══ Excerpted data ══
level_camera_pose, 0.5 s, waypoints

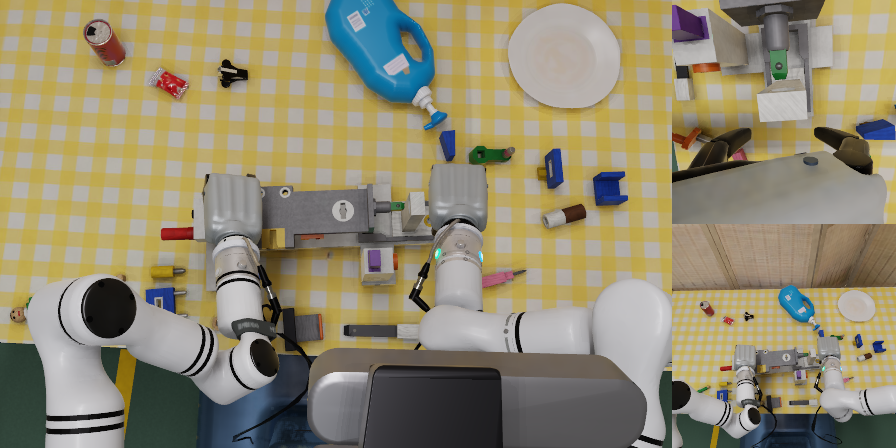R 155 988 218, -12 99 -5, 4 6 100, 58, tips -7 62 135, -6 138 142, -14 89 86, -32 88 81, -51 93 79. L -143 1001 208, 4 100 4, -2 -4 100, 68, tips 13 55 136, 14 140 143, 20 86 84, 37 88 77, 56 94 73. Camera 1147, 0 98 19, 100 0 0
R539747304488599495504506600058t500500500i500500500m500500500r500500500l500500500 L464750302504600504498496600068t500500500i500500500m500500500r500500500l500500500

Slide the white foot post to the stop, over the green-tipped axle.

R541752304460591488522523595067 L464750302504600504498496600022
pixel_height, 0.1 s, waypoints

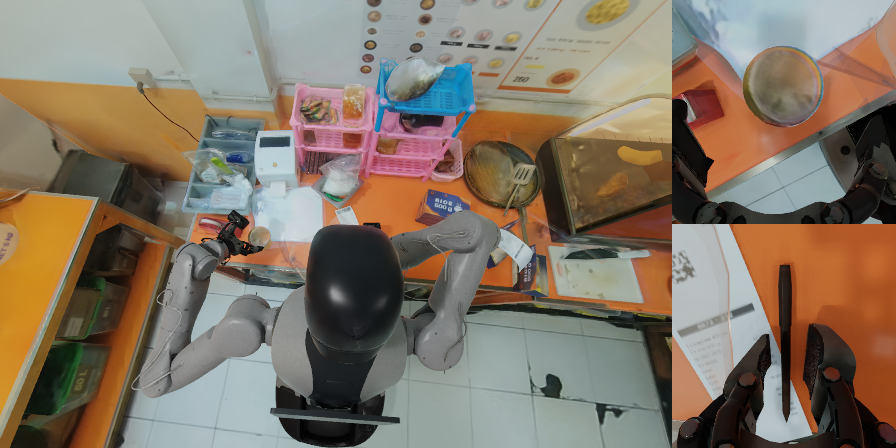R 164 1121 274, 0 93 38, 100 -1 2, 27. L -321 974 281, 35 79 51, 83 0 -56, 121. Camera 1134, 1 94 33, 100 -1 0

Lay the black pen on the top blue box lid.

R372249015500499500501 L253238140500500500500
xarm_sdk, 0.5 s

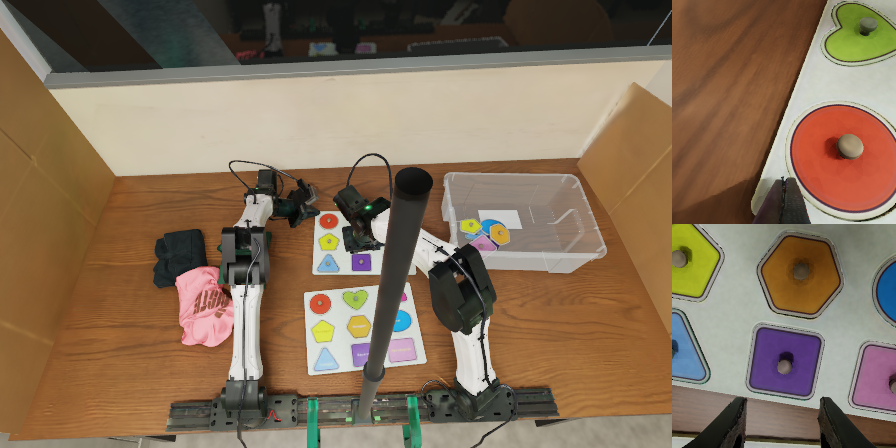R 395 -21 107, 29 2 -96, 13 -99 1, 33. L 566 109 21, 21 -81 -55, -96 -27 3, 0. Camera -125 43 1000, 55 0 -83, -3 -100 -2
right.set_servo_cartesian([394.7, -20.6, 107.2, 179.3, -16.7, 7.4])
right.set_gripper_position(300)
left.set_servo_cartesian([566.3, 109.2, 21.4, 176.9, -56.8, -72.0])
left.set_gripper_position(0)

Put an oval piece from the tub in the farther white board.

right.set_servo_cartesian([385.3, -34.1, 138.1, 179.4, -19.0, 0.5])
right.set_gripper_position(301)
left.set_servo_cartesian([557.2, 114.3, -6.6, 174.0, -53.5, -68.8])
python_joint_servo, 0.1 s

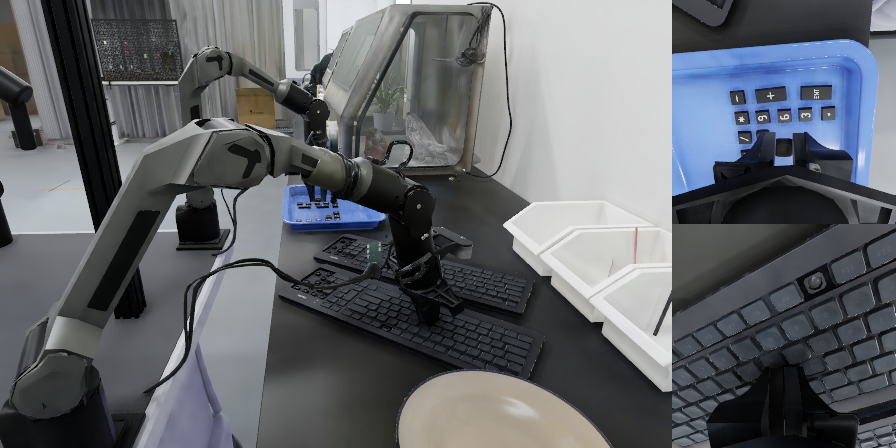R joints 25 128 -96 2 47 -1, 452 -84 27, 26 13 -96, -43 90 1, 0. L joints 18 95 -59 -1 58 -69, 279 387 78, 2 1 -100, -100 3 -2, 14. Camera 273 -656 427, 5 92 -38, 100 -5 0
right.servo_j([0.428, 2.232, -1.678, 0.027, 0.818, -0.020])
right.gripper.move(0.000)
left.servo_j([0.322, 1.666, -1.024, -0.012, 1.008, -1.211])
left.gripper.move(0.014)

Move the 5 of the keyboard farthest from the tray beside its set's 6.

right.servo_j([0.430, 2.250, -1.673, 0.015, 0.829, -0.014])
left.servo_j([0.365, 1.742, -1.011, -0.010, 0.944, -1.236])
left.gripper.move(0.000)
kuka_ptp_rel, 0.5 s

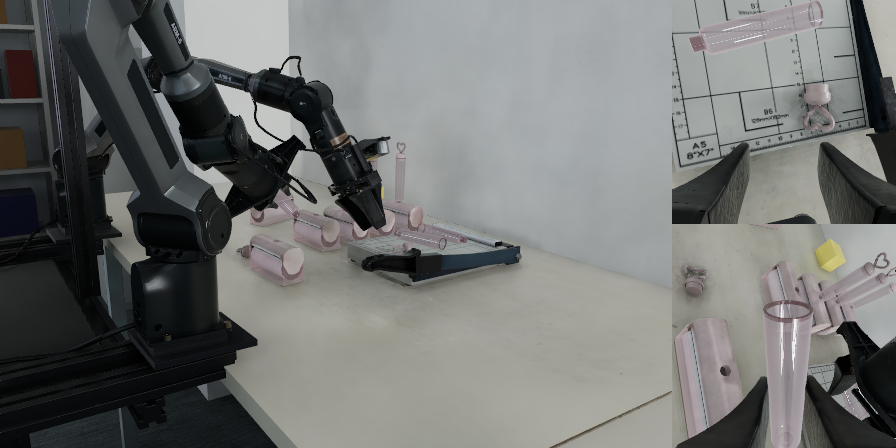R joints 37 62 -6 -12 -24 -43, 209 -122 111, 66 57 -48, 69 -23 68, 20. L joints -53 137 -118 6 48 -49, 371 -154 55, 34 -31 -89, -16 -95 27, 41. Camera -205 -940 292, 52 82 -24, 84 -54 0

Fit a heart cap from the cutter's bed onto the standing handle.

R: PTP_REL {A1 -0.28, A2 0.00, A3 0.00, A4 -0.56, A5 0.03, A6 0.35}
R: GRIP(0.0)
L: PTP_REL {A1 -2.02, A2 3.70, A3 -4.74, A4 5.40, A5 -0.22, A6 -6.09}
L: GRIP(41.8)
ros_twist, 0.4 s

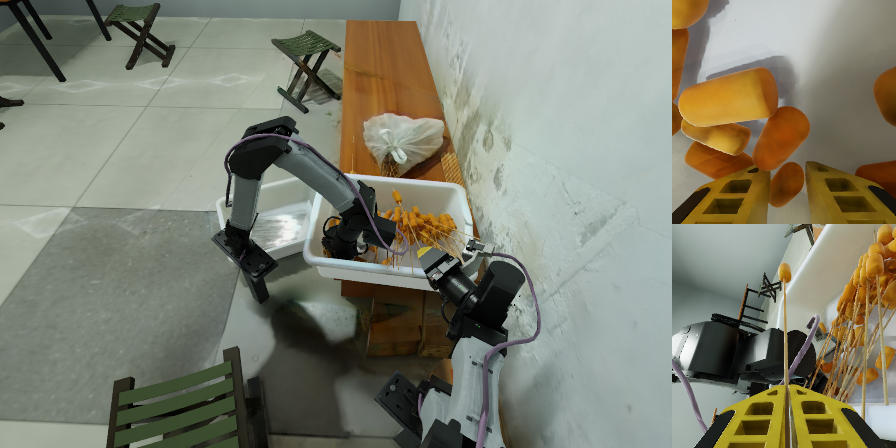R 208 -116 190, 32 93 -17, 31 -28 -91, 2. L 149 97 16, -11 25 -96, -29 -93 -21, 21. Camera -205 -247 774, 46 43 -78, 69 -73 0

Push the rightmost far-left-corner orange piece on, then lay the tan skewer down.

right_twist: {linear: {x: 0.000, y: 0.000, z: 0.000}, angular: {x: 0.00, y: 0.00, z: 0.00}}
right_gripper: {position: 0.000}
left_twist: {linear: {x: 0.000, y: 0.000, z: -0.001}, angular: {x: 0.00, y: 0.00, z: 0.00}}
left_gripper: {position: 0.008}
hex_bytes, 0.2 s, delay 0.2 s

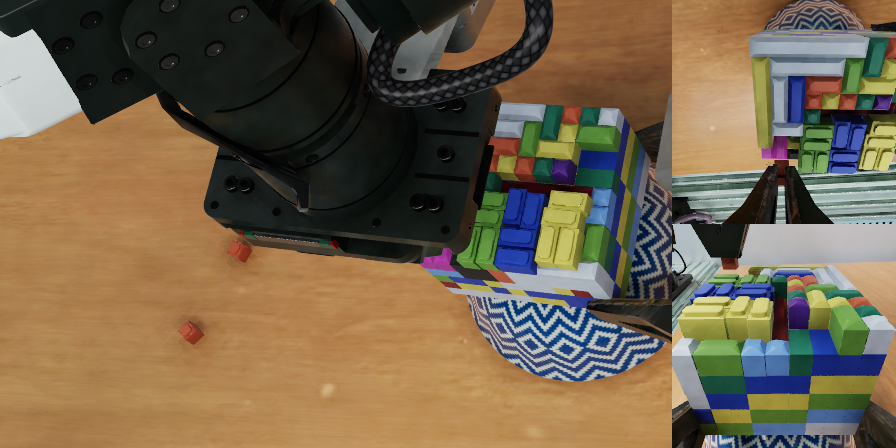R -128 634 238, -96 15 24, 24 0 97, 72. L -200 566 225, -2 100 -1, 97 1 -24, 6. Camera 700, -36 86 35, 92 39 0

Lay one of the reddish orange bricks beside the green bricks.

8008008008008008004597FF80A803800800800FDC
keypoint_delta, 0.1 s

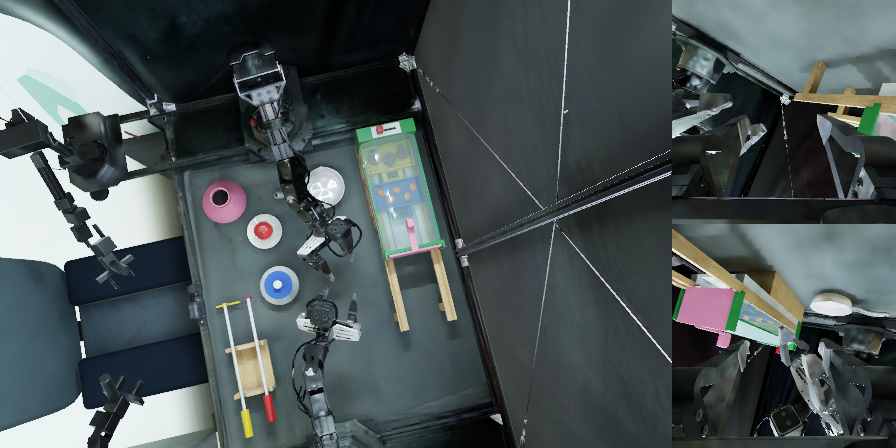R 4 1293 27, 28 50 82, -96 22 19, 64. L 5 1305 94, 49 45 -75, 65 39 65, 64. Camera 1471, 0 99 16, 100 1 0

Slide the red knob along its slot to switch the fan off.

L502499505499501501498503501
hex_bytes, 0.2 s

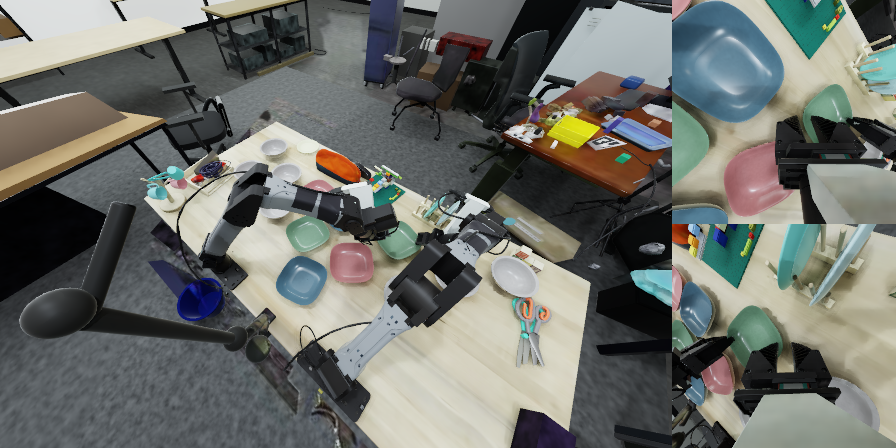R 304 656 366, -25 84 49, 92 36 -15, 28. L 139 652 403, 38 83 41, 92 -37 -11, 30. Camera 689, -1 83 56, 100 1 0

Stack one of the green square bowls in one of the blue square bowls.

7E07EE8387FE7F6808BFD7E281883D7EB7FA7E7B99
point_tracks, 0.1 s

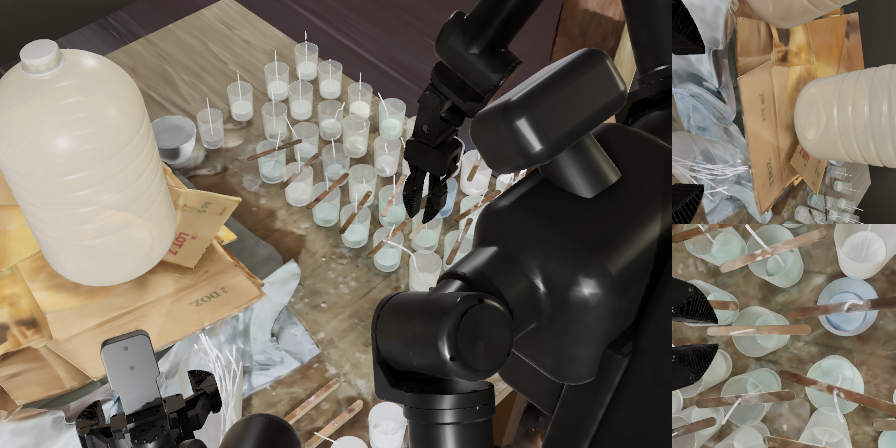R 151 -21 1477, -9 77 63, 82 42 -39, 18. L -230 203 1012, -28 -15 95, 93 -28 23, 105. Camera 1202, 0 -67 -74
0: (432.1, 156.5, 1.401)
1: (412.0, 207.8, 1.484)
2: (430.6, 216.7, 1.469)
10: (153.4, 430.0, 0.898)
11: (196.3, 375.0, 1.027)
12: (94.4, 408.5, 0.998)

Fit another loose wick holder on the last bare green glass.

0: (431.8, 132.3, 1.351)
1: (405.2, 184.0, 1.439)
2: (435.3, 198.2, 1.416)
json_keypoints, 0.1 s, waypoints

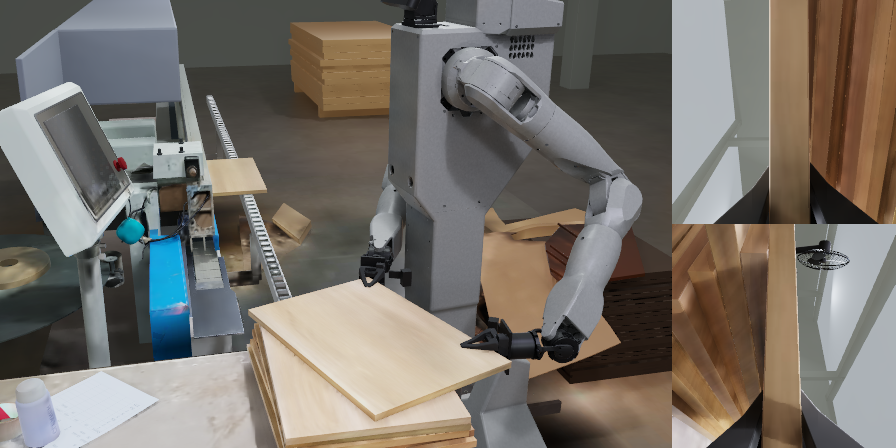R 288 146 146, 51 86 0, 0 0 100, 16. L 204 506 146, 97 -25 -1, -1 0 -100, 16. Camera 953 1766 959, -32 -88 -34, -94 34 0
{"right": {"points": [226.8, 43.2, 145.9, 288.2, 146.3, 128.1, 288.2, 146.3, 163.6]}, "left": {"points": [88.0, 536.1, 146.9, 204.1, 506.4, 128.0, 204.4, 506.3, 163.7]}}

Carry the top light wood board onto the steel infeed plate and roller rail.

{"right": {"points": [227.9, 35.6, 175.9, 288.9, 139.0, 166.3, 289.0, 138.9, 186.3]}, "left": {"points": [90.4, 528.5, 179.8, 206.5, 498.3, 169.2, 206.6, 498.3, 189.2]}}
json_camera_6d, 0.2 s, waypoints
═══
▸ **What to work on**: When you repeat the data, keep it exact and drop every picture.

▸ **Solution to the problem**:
level_camera_pose, 0.5 s, waypoints

R 155 988 218, -12 99 -5, 4 6 100, 58, tips -7 62 135, -6 138 142, -14 89 86, -32 88 81, -51 93 79. L -143 1001 208, 4 100 4, -2 -4 100, 68, tips 13 55 136, 14 140 143, 20 86 84, 37 88 77, 56 94 73. Camera 1147, 0 98 19, 100 0 0
R539747304488599495504506600058t500500500i500500500m500500500r500500500l500500500 L464750302504600504498496600068t500500500i500500500m500500500r500500500l500500500

Slide the white foot post to the stop, over the green-tipped axle.

R541752304460591488522523595067 L464750302504600504498496600022
pixel_height, 0.1 s, waypoints

R 164 1121 274, 0 93 38, 100 -1 2, 27. L -321 974 281, 35 79 51, 83 0 -56, 121. Camera 1134, 1 94 33, 100 -1 0

Lay the black pen on the top blue box lid.

R372249015500499500501 L253238140500500500500
xarm_sdk, 0.5 s

R 395 -21 107, 29 2 -96, 13 -99 1, 33. L 566 109 21, 21 -81 -55, -96 -27 3, 0. Camera -125 43 1000, 55 0 -83, -3 -100 -2
right.set_servo_cartesian([394.7, -20.6, 107.2, 179.3, -16.7, 7.4])
right.set_gripper_position(300)
left.set_servo_cartesian([566.3, 109.2, 21.4, 176.9, -56.8, -72.0])
left.set_gripper_position(0)

Put an oval piece from the tub in the farther white board.

right.set_servo_cartesian([385.3, -34.1, 138.1, 179.4, -19.0, 0.5])
right.set_gripper_position(301)
left.set_servo_cartesian([557.2, 114.3, -6.6, 174.0, -53.5, -68.8])
python_joint_servo, 0.1 s

R joints 25 128 -96 2 47 -1, 452 -84 27, 26 13 -96, -43 90 1, 0. L joints 18 95 -59 -1 58 -69, 279 387 78, 2 1 -100, -100 3 -2, 14. Camera 273 -656 427, 5 92 -38, 100 -5 0
right.servo_j([0.428, 2.232, -1.678, 0.027, 0.818, -0.020])
right.gripper.move(0.000)
left.servo_j([0.322, 1.666, -1.024, -0.012, 1.008, -1.211])
left.gripper.move(0.014)

Move the 5 of the keyboard farthest from the tray beside its set's 6.

right.servo_j([0.430, 2.250, -1.673, 0.015, 0.829, -0.014])
left.servo_j([0.365, 1.742, -1.011, -0.010, 0.944, -1.236])
left.gripper.move(0.000)
kuka_ptp_rel, 0.5 s

R joints 37 62 -6 -12 -24 -43, 209 -122 111, 66 57 -48, 69 -23 68, 20. L joints -53 137 -118 6 48 -49, 371 -154 55, 34 -31 -89, -16 -95 27, 41. Camera -205 -940 292, 52 82 -24, 84 -54 0

Fit a heart cap from the cutter's bed onto the standing handle.

R: PTP_REL {A1 -0.28, A2 0.00, A3 0.00, A4 -0.56, A5 0.03, A6 0.35}
R: GRIP(0.0)
L: PTP_REL {A1 -2.02, A2 3.70, A3 -4.74, A4 5.40, A5 -0.22, A6 -6.09}
L: GRIP(41.8)
ros_twist, 0.4 s

R 208 -116 190, 32 93 -17, 31 -28 -91, 2. L 149 97 16, -11 25 -96, -29 -93 -21, 21. Camera -205 -247 774, 46 43 -78, 69 -73 0

Push the rightmost far-left-corner orange piece on, then lay the tan skewer down.

right_twist: {linear: {x: 0.000, y: 0.000, z: 0.000}, angular: {x: 0.00, y: 0.00, z: 0.00}}
right_gripper: {position: 0.000}
left_twist: {linear: {x: 0.000, y: 0.000, z: -0.001}, angular: {x: 0.00, y: 0.00, z: 0.00}}
left_gripper: {position: 0.008}
hex_bytes, 0.2 s, delay 0.2 s

R -128 634 238, -96 15 24, 24 0 97, 72. L -200 566 225, -2 100 -1, 97 1 -24, 6. Camera 700, -36 86 35, 92 39 0

Lay one of the reddish orange bricks beside the green bricks.

8008008008008008004597FF80A803800800800FDC
keypoint_delta, 0.1 s

R 4 1293 27, 28 50 82, -96 22 19, 64. L 5 1305 94, 49 45 -75, 65 39 65, 64. Camera 1471, 0 99 16, 100 1 0

Slide the red knob along its slot to switch the fan off.

L502499505499501501498503501
hex_bytes, 0.2 s

R 304 656 366, -25 84 49, 92 36 -15, 28. L 139 652 403, 38 83 41, 92 -37 -11, 30. Camera 689, -1 83 56, 100 1 0

Stack one of the green square bowls in one of the blue square bowls.

7E07EE8387FE7F6808BFD7E281883D7EB7FA7E7B99
point_tracks, 0.1 s

R 151 -21 1477, -9 77 63, 82 42 -39, 18. L -230 203 1012, -28 -15 95, 93 -28 23, 105. Camera 1202, 0 -67 -74
0: (432.1, 156.5, 1.401)
1: (412.0, 207.8, 1.484)
2: (430.6, 216.7, 1.469)
10: (153.4, 430.0, 0.898)
11: (196.3, 375.0, 1.027)
12: (94.4, 408.5, 0.998)

Fit another loose wick holder on the last bare green glass.

0: (431.8, 132.3, 1.351)
1: (405.2, 184.0, 1.439)
2: (435.3, 198.2, 1.416)
json_keypoints, 0.1 s, waypoints

R 288 146 146, 51 86 0, 0 0 100, 16. L 204 506 146, 97 -25 -1, -1 0 -100, 16. Camera 953 1766 959, -32 -88 -34, -94 34 0
{"right": {"points": [226.8, 43.2, 145.9, 288.2, 146.3, 128.1, 288.2, 146.3, 163.6]}, "left": {"points": [88.0, 536.1, 146.9, 204.1, 506.4, 128.0, 204.4, 506.3, 163.7]}}

Carry the top light wood board onto the steel infeed plate and roller rail.

{"right": {"points": [227.9, 35.6, 175.9, 288.9, 139.0, 166.3, 289.0, 138.9, 186.3]}, "left": {"points": [90.4, 528.5, 179.8, 206.5, 498.3, 169.2, 206.6, 498.3, 189.2]}}
json_camera_6d, 0.2 s, waypoints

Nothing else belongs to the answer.